Судьба — не катер: у нее нет заднего хода. Эме Лонги уже не может вернуться. Толкнуло его на этот шаг то, что он не мог больше слышать немецкий язык. Это отвращение было гораздо сильнее мысли о том, что думают и чего ждут от него товарищи, по-прежнему остававшиеся в пустыне далекого прошлого, товарищи, которые — он это чувствует — живут в нем. Разумеется, покидая лагерь, он ничего не сказал, не дал никаких определенных обещаний. Но он понимал, что за надежды возлагаются на эту крупную авантюру, в которой ему предназначена роль их представителя. И все же де это заставило его решиться. Заставил немецкий язык. Немецкий язык в Лилле. В Париже. В Перпиньяне. Немец-оккупант. Запах немца. «Ощущение» немца… Новенькие знамена, песни, сапоги, серый немецкий мундир. Его фанфары, его угловатые надписи, шрифт которых наносит оскорбление Парижу Дебюсси и Марке. Немец в метро. Нож у него на поясе. (Точно велосипедный насос.) Его спесь. Его фуражка с высокой тульей. Его «Паризер цайтунг». Дело тут даже не в политическом самосознании. Подспудно это чувство, конечно, существует, но оно смутно. Скорее, это чувство нутряное.

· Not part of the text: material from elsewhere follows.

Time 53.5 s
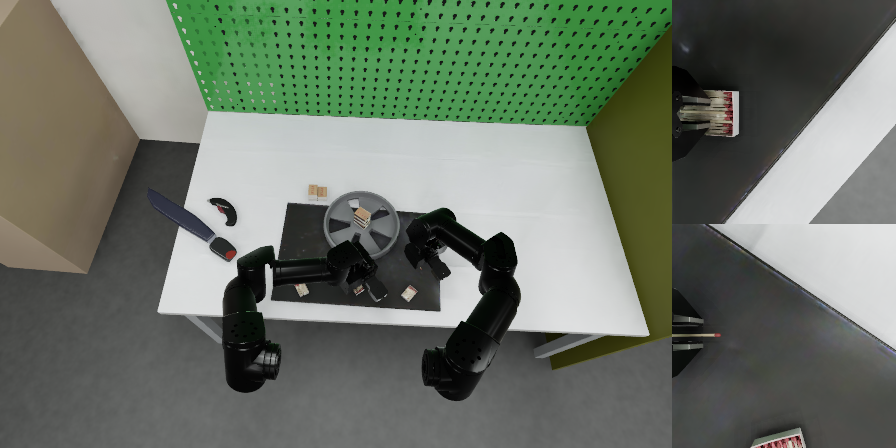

Он заболел ненавистью к немцу, как гриппом, и это странно, ибо он не испытывал этого чувства ни в армии, ни под воем пикирующих бомбардировщиков на Эне, ни даже за колючей проволокой. Это входило в правила игры. Теперь это перестало быть игрой. Всего не объяснишь, но теперь он понимает, что можно убивать так же, как Душитель. Страшны эти внезапно разверзающиеся бездны.
Катер приближается к Беарскому мысу; его маяк бросает то длинные, то короткие вспышки света и серебрит катер, обшаривая его лучом от носовой части до кормы. Эме сидит на мешках. Факт остается фактом: даже если то, что он сделал, противоречит элементарному здравому смыслу, все равно он чувствует себя лучше. Лучше, чем в Париже, чем в Компьене, чем в Валансьенне. Лучше, чем в торопливости и растерянности Перпиньяна, лучше, чем в этой прилипчивой неуверенности, в которой он живет уже два месяца.
Это было через несколько дней после демобилизации. Ему разрешили уехать в Валансьенн на родину. Он увидел город в развалинах, снесенную с лица земли главную площадь и пепелище на месте дома семьи Лонги, построенного отцом Эме, цементником из Реджо-ди-Калабрия. Уцелела только часть стены от «салона» — гордости его матери, — на ней все еще держались обои, разрисованные пальмовыми листьями. О, это отчаяние, которое исходило от развалин дома, стоявшего поблизости от вокзала, где паровозы скандировали: «Кро-ви… Крови… Кро-ви…» Рядом — тоже разрушенный дом соседа Вандеркаммена, его целый и невредимый святой Иосиф, не то смешной, не то героический, под разлетевшейся на куски верандой, — дом торговца свечами, изготовлявшего и предметы религиозного культа, Мишеля Вандеркаммена; младший лейтенант Мишель Вандеркаммен вместе с Таккини и Бандитом остался в бараках офлага. За четыре года Эме Лонги нагляделся на развалины. Но то были не его развалины.